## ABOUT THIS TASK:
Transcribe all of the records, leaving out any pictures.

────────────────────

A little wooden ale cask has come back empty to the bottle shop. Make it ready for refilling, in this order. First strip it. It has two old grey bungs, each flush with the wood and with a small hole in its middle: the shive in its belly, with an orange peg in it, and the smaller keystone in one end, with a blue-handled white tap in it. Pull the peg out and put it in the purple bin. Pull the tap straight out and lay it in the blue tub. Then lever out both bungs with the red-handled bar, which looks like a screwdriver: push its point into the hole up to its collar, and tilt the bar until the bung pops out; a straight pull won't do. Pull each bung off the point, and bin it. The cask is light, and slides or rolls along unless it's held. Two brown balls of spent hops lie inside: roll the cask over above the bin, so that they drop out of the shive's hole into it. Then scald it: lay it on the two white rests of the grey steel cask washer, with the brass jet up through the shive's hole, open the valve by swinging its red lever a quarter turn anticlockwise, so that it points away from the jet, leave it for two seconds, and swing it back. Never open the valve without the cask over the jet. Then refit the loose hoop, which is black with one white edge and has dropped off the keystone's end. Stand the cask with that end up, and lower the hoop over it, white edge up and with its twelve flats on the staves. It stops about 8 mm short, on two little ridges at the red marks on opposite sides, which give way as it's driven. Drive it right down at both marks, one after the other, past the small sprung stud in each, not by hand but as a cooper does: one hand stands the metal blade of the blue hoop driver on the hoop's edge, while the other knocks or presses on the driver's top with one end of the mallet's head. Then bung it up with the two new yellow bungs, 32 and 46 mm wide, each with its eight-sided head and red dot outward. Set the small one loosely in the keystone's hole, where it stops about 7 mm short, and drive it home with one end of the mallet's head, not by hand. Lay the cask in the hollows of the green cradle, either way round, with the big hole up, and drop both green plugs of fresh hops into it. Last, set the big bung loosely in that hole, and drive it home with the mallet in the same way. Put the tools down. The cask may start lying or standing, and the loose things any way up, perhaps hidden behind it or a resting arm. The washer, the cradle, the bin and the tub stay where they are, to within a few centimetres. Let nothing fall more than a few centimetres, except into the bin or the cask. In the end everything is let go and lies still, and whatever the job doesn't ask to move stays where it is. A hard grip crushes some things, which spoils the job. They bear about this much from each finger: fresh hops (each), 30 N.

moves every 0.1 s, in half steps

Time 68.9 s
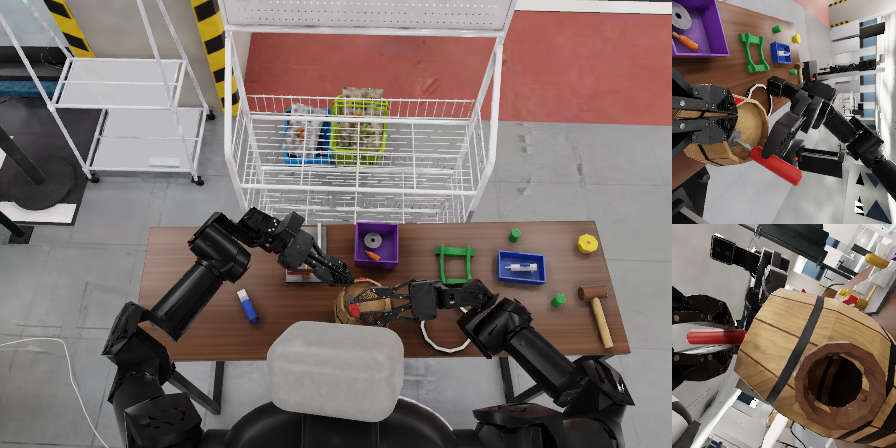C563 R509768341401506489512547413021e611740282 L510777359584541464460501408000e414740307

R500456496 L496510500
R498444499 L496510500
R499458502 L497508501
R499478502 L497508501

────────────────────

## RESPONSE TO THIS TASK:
A little wooden ale cask has come back empty to the bottle shop. Make it ready for refilling, in this order. First strip it. It has two old grey bungs, each flush with the wood and with a small hole in its middle: the shive in its belly, with an orange peg in it, and the smaller keystone in one end, with a blue-handled white tap in it. Pull the peg out and put it in the purple bin. Pull the tap straight out and lay it in the blue tub. Then lever out both bungs with the red-handled bar, which looks like a screwdriver: push its point into the hole up to its collar, and tilt the bar until the bung pops out; a straight pull won't do. Pull each bung off the point, and bin it. The cask is light, and slides or rolls along unless it's held. Two brown balls of spent hops lie inside: roll the cask over above the bin, so that they drop out of the shive's hole into it. Then scald it: lay it on the two white rests of the grey steel cask washer, with the brass jet up through the shive's hole, open the valve by swinging its red lever a quarter turn anticlockwise, so that it points away from the jet, leave it for two seconds, and swing it back. Never open the valve without the cask over the jet. Then refit the loose hoop, which is black with one white edge and has dropped off the keystone's end. Stand the cask with that end up, and lower the hoop over it, white edge up and with its twelve flats on the staves. It stops about 8 mm short, on two little ridges at the red marks on opposite sides, which give way as it's driven. Drive it right down at both marks, one after the other, past the small sprung stud in each, not by hand but as a cooper does: one hand stands the metal blade of the blue hoop driver on the hoop's edge, while the other knocks or presses on the driver's top with one end of the mallet's head. Then bung it up with the two new yellow bungs, 32 and 46 mm wide, each with its eight-sided head and red dot outward. Set the small one loosely in the keystone's hole, where it stops about 7 mm short, and drive it home with one end of the mallet's head, not by hand. Lay the cask in the hollows of the green cradle, either way round, with the big hole up, and drop both green plugs of fresh hops into it. Last, set the big bung loosely in that hole, and drive it home with the mallet in the same way. Put the tools down. The cask may start lying or standing, and the loose things any way up, perhaps hidden behind it or a resting arm. The washer, the cradle, the bin and the tub stay where they are, to within a few centimetres. Let nothing fall more than a few centimetres, except into the bin or the cask. In the end everything is let go and lies still, and whatever the job doesn't ask to move stays where it is. A hard grip crushes some things, which spoils the job. They bear about this much from each finger: fresh hops (each), 30 N.

moves every 0.1 s, in half steps

Time 68.9 s
C563 R509768341401506489512547413021e611740282 L510777359584541464460501408000e414740307

R500456496 L496510500
R498444499 L496510500
R499458502 L497508501
R499478502 L497508501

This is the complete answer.